Lalu yang ketiga adalah hidup negara berada dalam keadaan bahaya atau dari keadaan-keadaan khusus ternyata ada atau dikhawatirkan ada gejala-gejala yang dapat membahayakan hidup negara.
Melihat Perpu tersebut, Bhima menilai opsi darurat sipil tidak sesuai dengan kondisi Indonesia saat ini jika dilihat dari perspektif ekonomi.
Karena menurutnya, kehadiran negara sangat berbeda antara opsi darurat sipil dan karantina wilayah.

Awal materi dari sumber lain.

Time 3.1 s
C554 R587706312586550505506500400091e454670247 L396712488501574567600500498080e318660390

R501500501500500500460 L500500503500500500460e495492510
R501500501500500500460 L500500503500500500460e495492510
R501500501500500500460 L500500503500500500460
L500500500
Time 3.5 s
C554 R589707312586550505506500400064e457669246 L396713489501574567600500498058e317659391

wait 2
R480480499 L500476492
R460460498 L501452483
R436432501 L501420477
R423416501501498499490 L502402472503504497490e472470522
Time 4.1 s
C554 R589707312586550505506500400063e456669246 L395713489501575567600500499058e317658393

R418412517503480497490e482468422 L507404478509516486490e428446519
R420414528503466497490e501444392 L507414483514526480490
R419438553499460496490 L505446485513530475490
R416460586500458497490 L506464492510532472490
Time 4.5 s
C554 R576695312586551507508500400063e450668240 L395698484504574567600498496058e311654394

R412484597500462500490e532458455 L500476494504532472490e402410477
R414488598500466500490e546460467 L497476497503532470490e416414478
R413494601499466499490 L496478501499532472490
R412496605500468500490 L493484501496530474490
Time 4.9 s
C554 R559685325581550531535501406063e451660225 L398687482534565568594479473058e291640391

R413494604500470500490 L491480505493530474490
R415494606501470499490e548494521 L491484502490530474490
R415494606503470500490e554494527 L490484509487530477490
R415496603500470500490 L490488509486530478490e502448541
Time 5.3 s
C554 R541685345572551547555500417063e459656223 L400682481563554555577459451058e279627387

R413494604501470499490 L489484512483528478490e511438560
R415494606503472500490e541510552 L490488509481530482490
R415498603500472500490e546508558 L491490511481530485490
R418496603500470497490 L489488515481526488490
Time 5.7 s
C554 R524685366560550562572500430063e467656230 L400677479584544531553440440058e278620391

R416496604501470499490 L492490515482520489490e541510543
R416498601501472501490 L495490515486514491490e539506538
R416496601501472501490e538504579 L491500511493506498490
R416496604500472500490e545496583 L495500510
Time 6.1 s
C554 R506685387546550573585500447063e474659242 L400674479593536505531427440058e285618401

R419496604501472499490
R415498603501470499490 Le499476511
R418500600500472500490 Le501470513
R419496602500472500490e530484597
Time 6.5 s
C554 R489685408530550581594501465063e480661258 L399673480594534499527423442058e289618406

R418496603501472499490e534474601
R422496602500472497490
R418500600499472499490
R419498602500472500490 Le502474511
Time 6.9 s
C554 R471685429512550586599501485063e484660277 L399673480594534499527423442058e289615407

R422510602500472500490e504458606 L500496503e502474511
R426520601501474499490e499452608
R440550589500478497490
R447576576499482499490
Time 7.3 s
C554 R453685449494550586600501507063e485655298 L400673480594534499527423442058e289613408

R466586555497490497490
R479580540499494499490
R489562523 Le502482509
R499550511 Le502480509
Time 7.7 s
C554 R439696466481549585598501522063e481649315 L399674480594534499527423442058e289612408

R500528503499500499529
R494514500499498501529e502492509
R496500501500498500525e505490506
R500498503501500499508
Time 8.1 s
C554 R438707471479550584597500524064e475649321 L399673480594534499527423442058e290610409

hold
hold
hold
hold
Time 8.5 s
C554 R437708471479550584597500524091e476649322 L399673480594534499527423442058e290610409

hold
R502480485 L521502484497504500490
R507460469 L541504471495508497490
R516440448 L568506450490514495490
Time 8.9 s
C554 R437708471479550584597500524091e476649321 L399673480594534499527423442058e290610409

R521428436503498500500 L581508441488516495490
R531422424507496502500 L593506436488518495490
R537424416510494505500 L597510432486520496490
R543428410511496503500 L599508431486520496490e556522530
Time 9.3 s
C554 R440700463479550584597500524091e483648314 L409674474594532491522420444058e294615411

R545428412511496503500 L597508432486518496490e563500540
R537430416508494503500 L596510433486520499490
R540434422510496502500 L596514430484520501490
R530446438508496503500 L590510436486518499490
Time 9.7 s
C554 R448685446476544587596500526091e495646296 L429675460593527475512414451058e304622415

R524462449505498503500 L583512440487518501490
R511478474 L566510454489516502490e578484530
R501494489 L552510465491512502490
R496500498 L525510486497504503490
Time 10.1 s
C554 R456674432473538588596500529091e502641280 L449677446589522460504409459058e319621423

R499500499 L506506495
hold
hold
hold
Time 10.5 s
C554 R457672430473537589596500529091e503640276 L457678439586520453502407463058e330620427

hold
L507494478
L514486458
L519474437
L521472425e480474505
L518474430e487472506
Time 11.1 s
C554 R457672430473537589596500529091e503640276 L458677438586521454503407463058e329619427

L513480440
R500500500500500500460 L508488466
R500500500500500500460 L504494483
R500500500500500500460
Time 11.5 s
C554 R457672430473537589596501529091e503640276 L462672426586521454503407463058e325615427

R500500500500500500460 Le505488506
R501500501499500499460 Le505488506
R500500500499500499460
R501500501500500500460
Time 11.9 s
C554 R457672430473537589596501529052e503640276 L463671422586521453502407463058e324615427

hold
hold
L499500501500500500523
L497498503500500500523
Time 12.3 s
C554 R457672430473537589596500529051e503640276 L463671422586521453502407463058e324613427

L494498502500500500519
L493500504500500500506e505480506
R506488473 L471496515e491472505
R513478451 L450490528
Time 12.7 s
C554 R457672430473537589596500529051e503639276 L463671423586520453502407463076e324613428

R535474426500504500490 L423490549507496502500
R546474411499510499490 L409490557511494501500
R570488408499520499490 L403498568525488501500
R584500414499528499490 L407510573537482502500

"Jadi dalam perspektif ekonomi, darurat sipil jelas lebih buruk dari karantina wilayah karena kehadiran negara sama sekali berbeda di dua kebijakan yang kontras itu," tegas Bhima.
Lebih lanjut ia melihat pemerintah cenderung menghindari opsi karantina wilayah yang merujuk pada Undang-undang (UU) Kekarantinaan Kesehatan Tahun 2018 tentang kewajiban pemerintah memenuhi kebutuhan dasar bagi rakyatnya jika terjadi kondisi yang disebabkan munculnya wabah penyakit.
"Pemerintah seakan menghindari tanggung jawab pemenuhan kebutuhan pokok," kata Bhima.
Baca: Pantau Pergerakan Pemudik di Tengah Pandemi Virus Corona, Desa Diminta Buat Pos Jaga Gerbang
Pemerintah memang saat ini memilih untuk menggunakan opsi darurat sipil dibandingkan karantina wilayah.
Padahal sebelumnya Presiden Joko Widodo (Jokowi) telah menandatangani UU Kekarantinaan Kesehatan Tahun 2018 untuk menjadi payung hukum dalam upaya penanggulangan wabah penyakit.